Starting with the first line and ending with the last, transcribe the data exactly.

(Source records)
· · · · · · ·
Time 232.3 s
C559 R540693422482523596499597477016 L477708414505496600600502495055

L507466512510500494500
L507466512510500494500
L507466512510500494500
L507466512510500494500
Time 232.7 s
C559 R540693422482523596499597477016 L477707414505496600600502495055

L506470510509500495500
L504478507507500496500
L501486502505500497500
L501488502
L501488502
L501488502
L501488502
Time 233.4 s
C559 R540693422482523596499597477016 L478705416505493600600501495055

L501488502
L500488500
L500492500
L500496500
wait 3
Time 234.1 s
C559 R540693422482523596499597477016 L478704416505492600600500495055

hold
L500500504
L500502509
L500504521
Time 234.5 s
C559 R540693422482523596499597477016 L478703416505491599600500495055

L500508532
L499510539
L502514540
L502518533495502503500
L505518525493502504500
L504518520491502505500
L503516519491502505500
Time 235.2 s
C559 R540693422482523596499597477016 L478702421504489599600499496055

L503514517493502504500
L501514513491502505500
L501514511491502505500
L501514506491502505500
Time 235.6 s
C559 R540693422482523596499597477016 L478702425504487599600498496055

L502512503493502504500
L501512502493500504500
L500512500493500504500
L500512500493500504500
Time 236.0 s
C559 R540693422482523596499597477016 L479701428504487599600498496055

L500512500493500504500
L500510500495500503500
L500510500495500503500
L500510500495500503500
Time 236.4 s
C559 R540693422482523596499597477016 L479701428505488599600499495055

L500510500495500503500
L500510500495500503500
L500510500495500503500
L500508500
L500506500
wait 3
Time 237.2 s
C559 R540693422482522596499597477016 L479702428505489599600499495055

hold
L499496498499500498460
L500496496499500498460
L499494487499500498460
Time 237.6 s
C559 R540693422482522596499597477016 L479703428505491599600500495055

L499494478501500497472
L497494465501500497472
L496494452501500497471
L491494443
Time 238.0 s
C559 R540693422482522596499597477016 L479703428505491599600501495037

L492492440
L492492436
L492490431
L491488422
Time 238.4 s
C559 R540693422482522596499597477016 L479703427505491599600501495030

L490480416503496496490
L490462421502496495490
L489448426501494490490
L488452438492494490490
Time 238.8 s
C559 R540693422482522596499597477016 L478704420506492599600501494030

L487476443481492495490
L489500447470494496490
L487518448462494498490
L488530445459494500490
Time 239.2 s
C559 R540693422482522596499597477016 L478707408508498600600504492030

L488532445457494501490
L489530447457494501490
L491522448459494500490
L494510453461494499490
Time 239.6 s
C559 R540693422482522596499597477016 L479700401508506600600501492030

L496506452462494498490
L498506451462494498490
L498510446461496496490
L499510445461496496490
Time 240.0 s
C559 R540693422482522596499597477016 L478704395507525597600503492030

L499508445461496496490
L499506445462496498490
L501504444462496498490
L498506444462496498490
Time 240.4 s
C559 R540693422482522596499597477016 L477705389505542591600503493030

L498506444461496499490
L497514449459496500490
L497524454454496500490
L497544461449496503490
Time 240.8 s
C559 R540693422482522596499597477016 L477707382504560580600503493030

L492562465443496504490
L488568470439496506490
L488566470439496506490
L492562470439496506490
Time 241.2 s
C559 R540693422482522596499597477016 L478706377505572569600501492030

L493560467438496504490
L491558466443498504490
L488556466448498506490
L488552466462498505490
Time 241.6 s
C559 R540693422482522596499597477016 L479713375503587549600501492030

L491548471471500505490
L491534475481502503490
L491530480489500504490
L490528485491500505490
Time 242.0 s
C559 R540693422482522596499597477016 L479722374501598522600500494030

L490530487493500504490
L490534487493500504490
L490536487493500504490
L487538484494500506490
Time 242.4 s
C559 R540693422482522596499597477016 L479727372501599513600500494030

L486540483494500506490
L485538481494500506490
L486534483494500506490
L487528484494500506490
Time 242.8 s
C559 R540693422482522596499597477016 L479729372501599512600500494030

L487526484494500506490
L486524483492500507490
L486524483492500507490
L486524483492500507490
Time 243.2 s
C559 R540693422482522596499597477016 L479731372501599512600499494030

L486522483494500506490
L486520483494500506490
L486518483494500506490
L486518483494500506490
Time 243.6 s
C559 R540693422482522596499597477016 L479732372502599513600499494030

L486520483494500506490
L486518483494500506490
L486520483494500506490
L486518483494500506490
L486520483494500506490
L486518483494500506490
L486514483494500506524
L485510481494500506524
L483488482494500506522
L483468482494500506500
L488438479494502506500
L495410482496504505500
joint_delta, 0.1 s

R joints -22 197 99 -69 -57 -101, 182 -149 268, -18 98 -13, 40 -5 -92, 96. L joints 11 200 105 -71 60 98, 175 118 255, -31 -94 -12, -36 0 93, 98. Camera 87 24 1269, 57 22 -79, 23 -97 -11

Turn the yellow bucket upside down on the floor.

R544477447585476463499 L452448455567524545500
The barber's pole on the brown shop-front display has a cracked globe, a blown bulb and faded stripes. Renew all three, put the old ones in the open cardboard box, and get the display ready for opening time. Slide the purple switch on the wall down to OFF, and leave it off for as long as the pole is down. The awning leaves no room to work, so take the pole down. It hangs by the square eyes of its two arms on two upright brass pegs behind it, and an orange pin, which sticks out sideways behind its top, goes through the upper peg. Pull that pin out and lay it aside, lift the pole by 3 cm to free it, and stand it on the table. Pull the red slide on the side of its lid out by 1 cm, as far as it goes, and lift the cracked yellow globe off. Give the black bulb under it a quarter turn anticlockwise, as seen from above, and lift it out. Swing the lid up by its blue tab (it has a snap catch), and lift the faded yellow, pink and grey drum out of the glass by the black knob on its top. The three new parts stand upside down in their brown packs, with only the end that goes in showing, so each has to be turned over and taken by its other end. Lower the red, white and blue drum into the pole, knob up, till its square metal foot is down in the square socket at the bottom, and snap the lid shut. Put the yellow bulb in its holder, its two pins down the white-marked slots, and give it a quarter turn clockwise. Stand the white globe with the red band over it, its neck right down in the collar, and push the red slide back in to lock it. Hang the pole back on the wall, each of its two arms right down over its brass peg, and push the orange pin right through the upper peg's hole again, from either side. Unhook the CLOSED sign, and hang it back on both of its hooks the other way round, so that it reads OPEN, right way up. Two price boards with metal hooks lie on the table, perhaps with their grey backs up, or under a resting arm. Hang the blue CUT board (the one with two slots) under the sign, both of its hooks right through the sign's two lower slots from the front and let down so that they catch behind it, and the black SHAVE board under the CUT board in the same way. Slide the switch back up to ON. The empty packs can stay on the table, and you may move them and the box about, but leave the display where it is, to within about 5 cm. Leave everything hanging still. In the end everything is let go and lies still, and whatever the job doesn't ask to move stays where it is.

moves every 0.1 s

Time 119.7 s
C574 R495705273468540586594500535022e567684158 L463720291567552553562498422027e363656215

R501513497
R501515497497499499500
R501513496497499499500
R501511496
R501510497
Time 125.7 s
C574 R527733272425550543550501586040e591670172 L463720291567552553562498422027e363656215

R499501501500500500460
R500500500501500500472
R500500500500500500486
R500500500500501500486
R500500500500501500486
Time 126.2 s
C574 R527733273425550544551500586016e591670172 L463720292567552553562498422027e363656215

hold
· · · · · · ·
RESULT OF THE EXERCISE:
Time 232.3 s
C559 R540693422482523596499597477016 L477708414505496600600502495055

L507466512510500494500
L507466512510500494500
L507466512510500494500
L507466512510500494500
Time 232.7 s
C559 R540693422482523596499597477016 L477707414505496600600502495055

L506470510509500495500
L504478507507500496500
L501486502505500497500
L501488502
L501488502
L501488502
L501488502
Time 233.4 s
C559 R540693422482523596499597477016 L478705416505493600600501495055

L501488502
L500488500
L500492500
L500496500
wait 3
Time 234.1 s
C559 R540693422482523596499597477016 L478704416505492600600500495055

hold
L500500504
L500502509
L500504521
Time 234.5 s
C559 R540693422482523596499597477016 L478703416505491599600500495055

L500508532
L499510539
L502514540
L502518533495502503500
L505518525493502504500
L504518520491502505500
L503516519491502505500
Time 235.2 s
C559 R540693422482523596499597477016 L478702421504489599600499496055

L503514517493502504500
L501514513491502505500
L501514511491502505500
L501514506491502505500
Time 235.6 s
C559 R540693422482523596499597477016 L478702425504487599600498496055

L502512503493502504500
L501512502493500504500
L500512500493500504500
L500512500493500504500
Time 236.0 s
C559 R540693422482523596499597477016 L479701428504487599600498496055

L500512500493500504500
L500510500495500503500
L500510500495500503500
L500510500495500503500
Time 236.4 s
C559 R540693422482523596499597477016 L479701428505488599600499495055

L500510500495500503500
L500510500495500503500
L500510500495500503500
L500508500
L500506500
wait 3
Time 237.2 s
C559 R540693422482522596499597477016 L479702428505489599600499495055

hold
L499496498499500498460
L500496496499500498460
L499494487499500498460
Time 237.6 s
C559 R540693422482522596499597477016 L479703428505491599600500495055

L499494478501500497472
L497494465501500497472
L496494452501500497471
L491494443
Time 238.0 s
C559 R540693422482522596499597477016 L479703428505491599600501495037

L492492440
L492492436
L492490431
L491488422
Time 238.4 s
C559 R540693422482522596499597477016 L479703427505491599600501495030

L490480416503496496490
L490462421502496495490
L489448426501494490490
L488452438492494490490
Time 238.8 s
C559 R540693422482522596499597477016 L478704420506492599600501494030

L487476443481492495490
L489500447470494496490
L487518448462494498490
L488530445459494500490
Time 239.2 s
C559 R540693422482522596499597477016 L478707408508498600600504492030

L488532445457494501490
L489530447457494501490
L491522448459494500490
L494510453461494499490
Time 239.6 s
C559 R540693422482522596499597477016 L479700401508506600600501492030

L496506452462494498490
L498506451462494498490
L498510446461496496490
L499510445461496496490
Time 240.0 s
C559 R540693422482522596499597477016 L478704395507525597600503492030

L499508445461496496490
L499506445462496498490
L501504444462496498490
L498506444462496498490
Time 240.4 s
C559 R540693422482522596499597477016 L477705389505542591600503493030

L498506444461496499490
L497514449459496500490
L497524454454496500490
L497544461449496503490
Time 240.8 s
C559 R540693422482522596499597477016 L477707382504560580600503493030

L492562465443496504490
L488568470439496506490
L488566470439496506490
L492562470439496506490
Time 241.2 s
C559 R540693422482522596499597477016 L478706377505572569600501492030

L493560467438496504490
L491558466443498504490
L488556466448498506490
L488552466462498505490
Time 241.6 s
C559 R540693422482522596499597477016 L479713375503587549600501492030

L491548471471500505490
L491534475481502503490
L491530480489500504490
L490528485491500505490
Time 242.0 s
C559 R540693422482522596499597477016 L479722374501598522600500494030

L490530487493500504490
L490534487493500504490
L490536487493500504490
L487538484494500506490
Time 242.4 s
C559 R540693422482522596499597477016 L479727372501599513600500494030

L486540483494500506490
L485538481494500506490
L486534483494500506490
L487528484494500506490
Time 242.8 s
C559 R540693422482522596499597477016 L479729372501599512600500494030

L487526484494500506490
L486524483492500507490
L486524483492500507490
L486524483492500507490
Time 243.2 s
C559 R540693422482522596499597477016 L479731372501599512600499494030

L486522483494500506490
L486520483494500506490
L486518483494500506490
L486518483494500506490
Time 243.6 s
C559 R540693422482522596499597477016 L479732372502599513600499494030

L486520483494500506490
L486518483494500506490
L486520483494500506490
L486518483494500506490
L486520483494500506490
L486518483494500506490
L486514483494500506524
L485510481494500506524
L483488482494500506522
L483468482494500506500
L488438479494502506500
L495410482496504505500
joint_delta, 0.1 s

R joints -22 197 99 -69 -57 -101, 182 -149 268, -18 98 -13, 40 -5 -92, 96. L joints 11 200 105 -71 60 98, 175 118 255, -31 -94 -12, -36 0 93, 98. Camera 87 24 1269, 57 22 -79, 23 -97 -11

Turn the yellow bucket upside down on the floor.

R544477447585476463499 L452448455567524545500
The barber's pole on the brown shop-front display has a cracked globe, a blown bulb and faded stripes. Renew all three, put the old ones in the open cardboard box, and get the display ready for opening time. Slide the purple switch on the wall down to OFF, and leave it off for as long as the pole is down. The awning leaves no room to work, so take the pole down. It hangs by the square eyes of its two arms on two upright brass pegs behind it, and an orange pin, which sticks out sideways behind its top, goes through the upper peg. Pull that pin out and lay it aside, lift the pole by 3 cm to free it, and stand it on the table. Pull the red slide on the side of its lid out by 1 cm, as far as it goes, and lift the cracked yellow globe off. Give the black bulb under it a quarter turn anticlockwise, as seen from above, and lift it out. Swing the lid up by its blue tab (it has a snap catch), and lift the faded yellow, pink and grey drum out of the glass by the black knob on its top. The three new parts stand upside down in their brown packs, with only the end that goes in showing, so each has to be turned over and taken by its other end. Lower the red, white and blue drum into the pole, knob up, till its square metal foot is down in the square socket at the bottom, and snap the lid shut. Put the yellow bulb in its holder, its two pins down the white-marked slots, and give it a quarter turn clockwise. Stand the white globe with the red band over it, its neck right down in the collar, and push the red slide back in to lock it. Hang the pole back on the wall, each of its two arms right down over its brass peg, and push the orange pin right through the upper peg's hole again, from either side. Unhook the CLOSED sign, and hang it back on both of its hooks the other way round, so that it reads OPEN, right way up. Two price boards with metal hooks lie on the table, perhaps with their grey backs up, or under a resting arm. Hang the blue CUT board (the one with two slots) under the sign, both of its hooks right through the sign's two lower slots from the front and let down so that they catch behind it, and the black SHAVE board under the CUT board in the same way. Slide the switch back up to ON. The empty packs can stay on the table, and you may move them and the box about, but leave the display where it is, to within about 5 cm. Leave everything hanging still. In the end everything is let go and lies still, and whatever the job doesn't ask to move stays where it is.

moves every 0.1 s

Time 119.7 s
C574 R495705273468540586594500535022e567684158 L463720291567552553562498422027e363656215

R501513497
R501515497497499499500
R501513496497499499500
R501511496
R501510497
Time 125.7 s
C574 R527733272425550543550501586040e591670172 L463720291567552553562498422027e363656215

R499501501500500500460
R500500500501500500472
R500500500500500500486
R500500500500501500486
R500500500500501500486
Time 126.2 s
C574 R527733273425550544551500586016e591670172 L463720292567552553562498422027e363656215

hold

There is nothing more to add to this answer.